El segundo de los grandes dilemas que encuentro mientras me enfrento a las piezas es uno de los últimos cortometrajes del primer día, que me resulta fascinante. Pero me fascina desde una posición puramente caprichosa, me fascina desde el gusto y no desde las virtudes del valor estético. En ese momento me planteo, por primera vez, cuál es la verdadera labor del jurado a la hora de otorgar un premio: ¿debe prevalecer el gusto personal, imponiendo como ganadora la obra que satisface nuestros propios placeres? ¿O es más honesto premiar a una obra a la que se le presupone un valor objetivo, una que creemos más sólida, una que trasciende nuestro gusto personal en esa época de nuestra vida?
El debate persiste durante días, y la pregunta continúa aún hoy en el aire. Lo más angustioso es precisamente eso: a la hora de dar el veredicto aún no habrá respuesta alguna, y es algo que en términos de responsabilidad resulta crucial. Sabemos que no hay tiempo para decidir: uno de los miembros debe abandonar la ciudad a la mañana siguiente y nos toca ponernos de acuerdo esa misma noche, tras la última de las proyecciones. Si acaso hubiera una auténtica obra de arte en la sección de cortometrajes, no hay tiempo para desentrañarla. Tengo siempre en mente aquella idea sobre la auténtica obra de arte, «esa que se presenta extraña, la que pide un esfuerzo para revelársenos lentamente»… El jurado no tiene tiempo para obras de arte que se revelen lentamente. Tiene tres horas para decidir un ganador.

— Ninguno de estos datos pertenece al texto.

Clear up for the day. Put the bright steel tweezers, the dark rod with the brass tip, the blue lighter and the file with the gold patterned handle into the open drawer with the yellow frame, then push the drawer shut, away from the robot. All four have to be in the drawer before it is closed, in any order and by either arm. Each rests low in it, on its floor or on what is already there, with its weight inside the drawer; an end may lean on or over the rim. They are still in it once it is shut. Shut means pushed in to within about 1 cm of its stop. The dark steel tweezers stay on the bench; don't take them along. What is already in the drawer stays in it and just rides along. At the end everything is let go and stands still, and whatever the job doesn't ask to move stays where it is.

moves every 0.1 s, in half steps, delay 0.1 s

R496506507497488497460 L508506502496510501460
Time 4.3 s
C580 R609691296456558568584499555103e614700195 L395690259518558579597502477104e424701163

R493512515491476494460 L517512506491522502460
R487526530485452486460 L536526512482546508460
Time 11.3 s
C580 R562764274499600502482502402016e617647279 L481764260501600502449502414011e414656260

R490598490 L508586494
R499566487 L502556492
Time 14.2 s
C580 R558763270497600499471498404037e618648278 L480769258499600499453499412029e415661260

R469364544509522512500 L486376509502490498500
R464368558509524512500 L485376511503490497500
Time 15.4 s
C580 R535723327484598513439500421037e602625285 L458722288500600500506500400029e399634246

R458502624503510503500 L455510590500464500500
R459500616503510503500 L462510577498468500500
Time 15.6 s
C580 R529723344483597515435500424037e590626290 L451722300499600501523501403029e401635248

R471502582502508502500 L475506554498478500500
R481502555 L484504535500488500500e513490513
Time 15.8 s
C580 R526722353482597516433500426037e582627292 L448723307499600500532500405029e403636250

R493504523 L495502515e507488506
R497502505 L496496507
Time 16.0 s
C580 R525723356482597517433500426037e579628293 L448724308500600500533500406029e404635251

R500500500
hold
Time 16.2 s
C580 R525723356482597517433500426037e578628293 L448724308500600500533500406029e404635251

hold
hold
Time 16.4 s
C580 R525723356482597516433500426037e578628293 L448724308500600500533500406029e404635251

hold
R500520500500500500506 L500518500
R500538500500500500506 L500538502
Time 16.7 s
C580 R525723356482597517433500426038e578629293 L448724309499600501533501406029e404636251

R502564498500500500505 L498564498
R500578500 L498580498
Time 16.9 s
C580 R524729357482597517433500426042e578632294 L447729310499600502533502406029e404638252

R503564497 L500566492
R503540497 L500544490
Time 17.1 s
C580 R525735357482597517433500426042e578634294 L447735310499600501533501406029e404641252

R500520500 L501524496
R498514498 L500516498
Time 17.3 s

El gran nivel de las obras a concurso, que como espectador es una total bendición, como jurado es un auténtico calvario: apuntamos como potenciales vencedores hasta seis de los catorce cortometrajes. Los otros dos miembros del jurado son directores de cine con una trayectoria similar; temo ser la nota discordante y provocar una discusión acalorada, pero ellos temen lo mismo y ese temor compartido nos conduce a la más dulce de las diplomacias. Aún así argumentamos con pasión: nos decidimos por un premio que no nos represente necesariamente a nosotros, sino al cine como lenguaje, a sus posibilidades, que represente al Festival que nos convoca. No otorgamos un premio como forma de reivindicar nuestras personalidades, sino como manera última de reivindicar a los cineastas que han hecho posible las películas premiadas; ese es el reto. Decidimos premiar a las piezas en las que percibimos una valentía que tiene que ver con la dificultad de no poder preparar las imágenes, sino que se basan en el encuentro y en la espera. En cierto sentido, y aunque suene contradictorio, decidimos premiar lo que nos conmueve por encima de lo que nos gusta porque entendemos que, mientras que lo que nos conmueve busca una comunicación hacia el exterior, lo que nos gusta implica también un cierto ensimismamiento.
Tras aquella noche ya no somos miembros del jurado, sino tres amigos que intentan poner en perspectiva lo que han visto. Mientras el Festival se desvanece en su última velada, uno de mis compañeros recuerda todo lo que le gustaba de aquel cortometraje al que le dimos una mención de honor, y entonces descubro una película nueva que despierta la satisfacción de haber podido premiarla. Que aquel nuevo amigo me redescubra lo que ya he visto hace que recuerde un deseo que aún persigo: quiero seguir siendo la persona que más tiene que aprender de todas las que me rodean.